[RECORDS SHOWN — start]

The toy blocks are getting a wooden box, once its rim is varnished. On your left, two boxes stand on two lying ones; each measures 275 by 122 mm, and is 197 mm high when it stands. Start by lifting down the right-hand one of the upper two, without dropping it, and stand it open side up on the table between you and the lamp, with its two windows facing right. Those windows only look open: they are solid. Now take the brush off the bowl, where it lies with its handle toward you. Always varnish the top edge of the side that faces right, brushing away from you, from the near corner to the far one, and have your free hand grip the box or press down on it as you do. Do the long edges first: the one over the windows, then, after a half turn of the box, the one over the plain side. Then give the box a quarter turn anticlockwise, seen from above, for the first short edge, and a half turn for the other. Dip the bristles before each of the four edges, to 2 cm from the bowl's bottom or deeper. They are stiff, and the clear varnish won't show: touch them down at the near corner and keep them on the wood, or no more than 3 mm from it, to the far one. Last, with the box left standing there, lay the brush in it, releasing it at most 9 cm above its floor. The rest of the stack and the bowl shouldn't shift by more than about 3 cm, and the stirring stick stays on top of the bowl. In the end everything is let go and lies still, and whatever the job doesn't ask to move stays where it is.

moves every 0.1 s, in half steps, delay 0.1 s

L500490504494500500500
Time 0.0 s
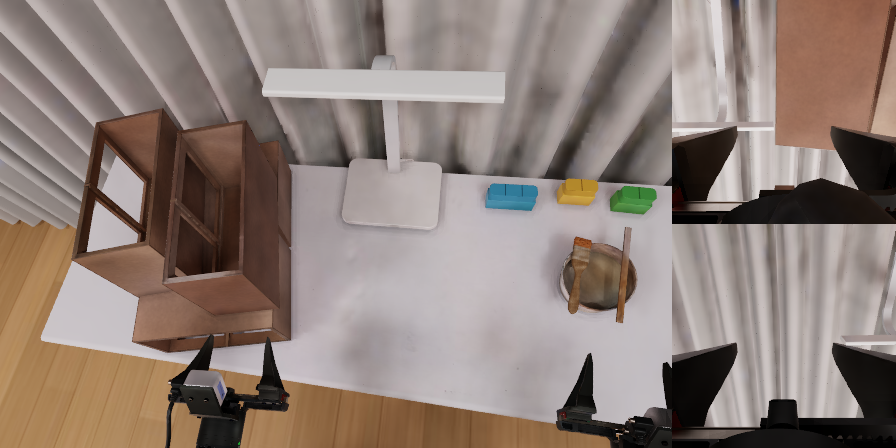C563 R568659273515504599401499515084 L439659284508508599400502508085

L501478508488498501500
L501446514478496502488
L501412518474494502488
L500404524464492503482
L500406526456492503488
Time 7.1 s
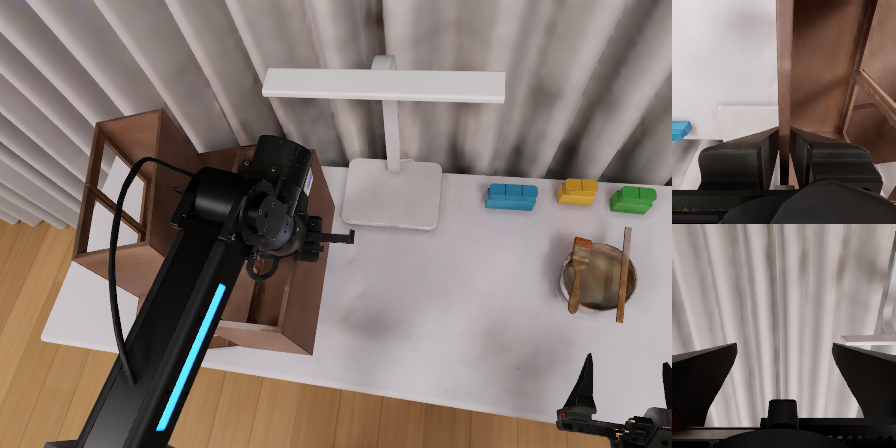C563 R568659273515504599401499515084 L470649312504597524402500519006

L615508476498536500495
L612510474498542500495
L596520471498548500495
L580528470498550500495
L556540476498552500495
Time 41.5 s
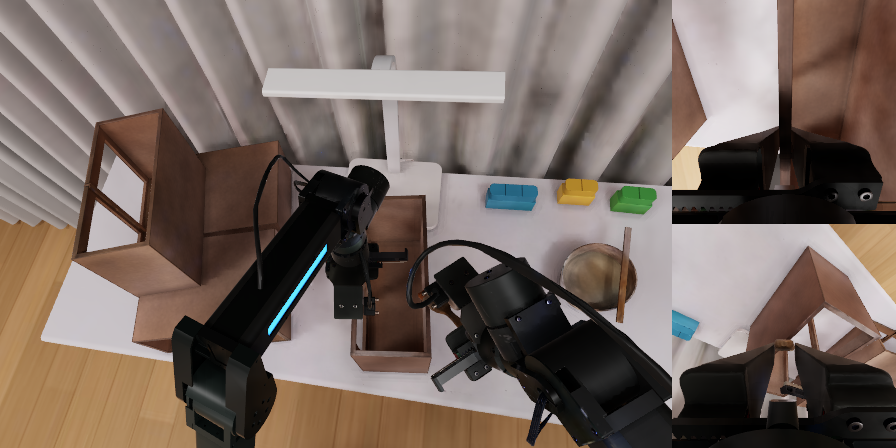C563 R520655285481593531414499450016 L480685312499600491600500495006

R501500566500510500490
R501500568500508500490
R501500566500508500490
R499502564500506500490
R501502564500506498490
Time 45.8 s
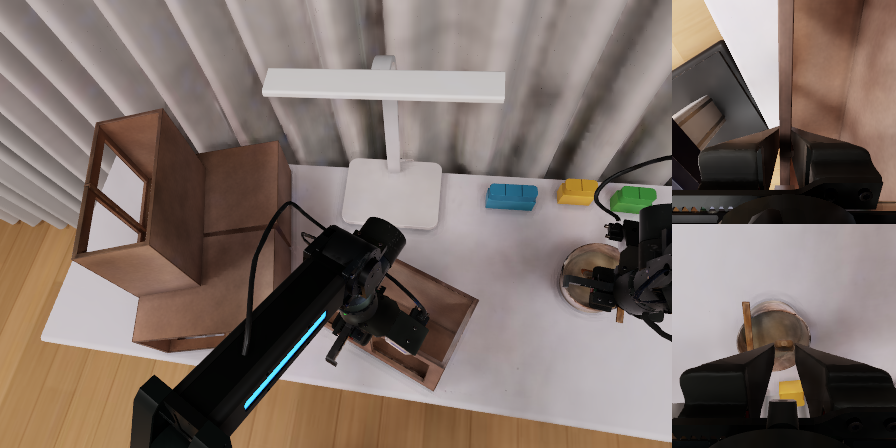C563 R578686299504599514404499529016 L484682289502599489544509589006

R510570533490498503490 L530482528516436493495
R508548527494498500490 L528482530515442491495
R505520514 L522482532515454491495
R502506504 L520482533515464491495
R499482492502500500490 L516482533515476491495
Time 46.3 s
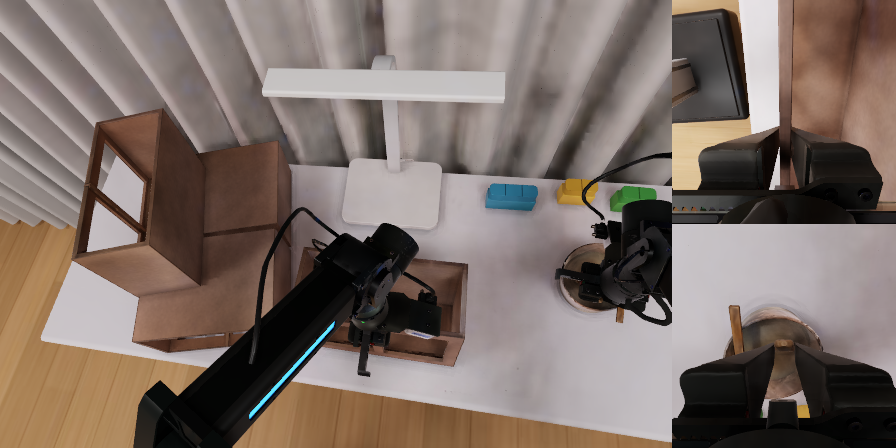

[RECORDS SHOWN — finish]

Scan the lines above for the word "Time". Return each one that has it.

Time 0.0 s
Time 7.1 s
Time 41.5 s
Time 45.8 s
Time 46.3 s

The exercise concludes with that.